Егор слушал ее успокаивающий голос, но смысла слов не улавливал, на него вдруг напала такая тоска, сделалось так муторно, что он завыл— отчаянно, прямо‑таки по — волчьи:

— И — эх, жизня!

— Да уж такая наша жйсть, — поспешно согласилась Степанида и опять за свое: —Только, Егорушка, надо, чтобы без огласки…

А Егор тоскливо смотрел вокруг и теперь видел все совсем в ином свете, будто все краски поблекли, потускнели: трава пожухла, листочки почернели, небо полиняло, ровно кто выстирал его. И даже птичий щебет сейчас раздражал его, и, чтобы подавить в себе это раздражение, Егор встал и пошел к колку.

— Куда же ты, Егорушка? — спросила Степанида и тоже поднялась и побрела за ним. Так они дошли до колка: он впереди, она за ним — молча, каждый думая об одном и том же: «Не надо было ее отдавать». Наконец Егор остановился и, не оборачиваясь, спросил:

— Она‑то как?

— Оклемалась немножко. Не велела ей никому ничего говорить. Она просила, чтобы я и тебе ничего не говорила, дак я обещала. Так что ты виду не подавай.

— Ладно. А теперь иди домой.

— Сейчас побегу. Я тебе хлебушка еще принесла, яичек да луку. Там, под копешкой, лежат.

— Неси все обратно, ребятишкам‑то, поди, нечего есть.
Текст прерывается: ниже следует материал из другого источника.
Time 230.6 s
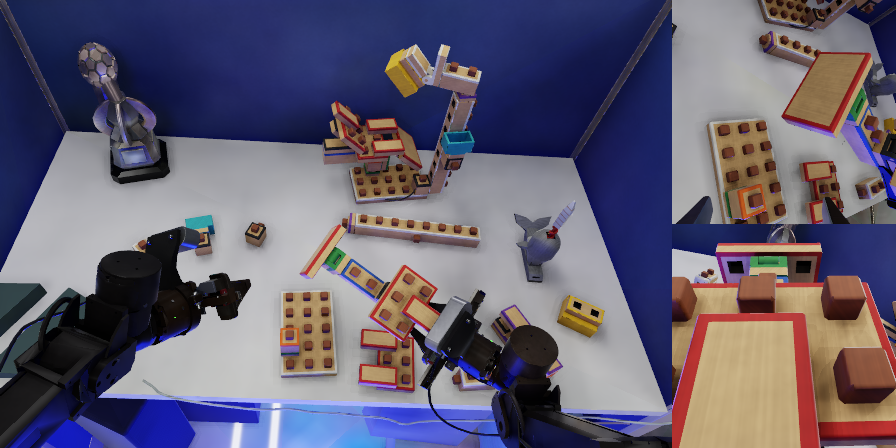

— По летошнему‑то времю обходимся. Сорву лучку, редисочку, когда и по яичку дам на верхосытку — ряба‑то курочка кладливая, все лето несется. Вот они с квасом‑то набузгаются, цельный день и бегают. Одного Гордейку на загорбках таскать приходится, ходить‑то еще не может, зато на кукорках шибко круто ползет, того и гляди, куда не надо заползет. Вчерась ладку с квасом опрокинул. Ты‑то как тут?

— А чего мне? За день напластаюсь, ночь сплю как сурок.

— На вот сена‑то сколько набуровил!

— Дак ведь корова‑то у нас ненажора, а молока мало дает. Сменять бы ее надо, пусть с доплатой.

— Где ее, доплату‑то, взять? Надо на зиму и обувкой, и одевкой запастисть. Сейчас‑то ребятня босиком бегает, а к зиме надо не менее двух пар пимов скатать, а то и до ветру не в чем выскочить будет…

Они поговорили еще о том о сем, и Степанида ушла, а Егор сел под березу и так просидел там до темноты.

На другое утро мельника Петра Евдокимовича Шумова нашли возле мельницы с пробитой головой. В тот же день приехали урядник с фельдшером, взяли понятых, осмотрели труп и место убийства. Кроме отбойного молотка, лежавшего в траве, ничего не обнаружили. Молоток сразу признали все понятые: такой был только у кузнеца. Составив протокол, урядник разрешил хоронить мельника по христианскому обычаю и велел ехать к избе кузнеца.